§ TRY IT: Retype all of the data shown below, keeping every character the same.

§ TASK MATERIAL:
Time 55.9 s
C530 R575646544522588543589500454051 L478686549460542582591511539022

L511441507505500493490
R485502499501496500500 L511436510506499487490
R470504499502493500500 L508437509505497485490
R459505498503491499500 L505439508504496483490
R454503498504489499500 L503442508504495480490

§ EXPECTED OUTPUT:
Time 55.9 s
C530 R575646544522588543589500454051 L478686549460542582591511539022

L511441507505500493490
R485502499501496500500 L511436510506499487490
R470504499502493500500 L508437509505497485490
R459505498503491499500 L505439508504496483490
R454503498504489499500 L503442508504495480490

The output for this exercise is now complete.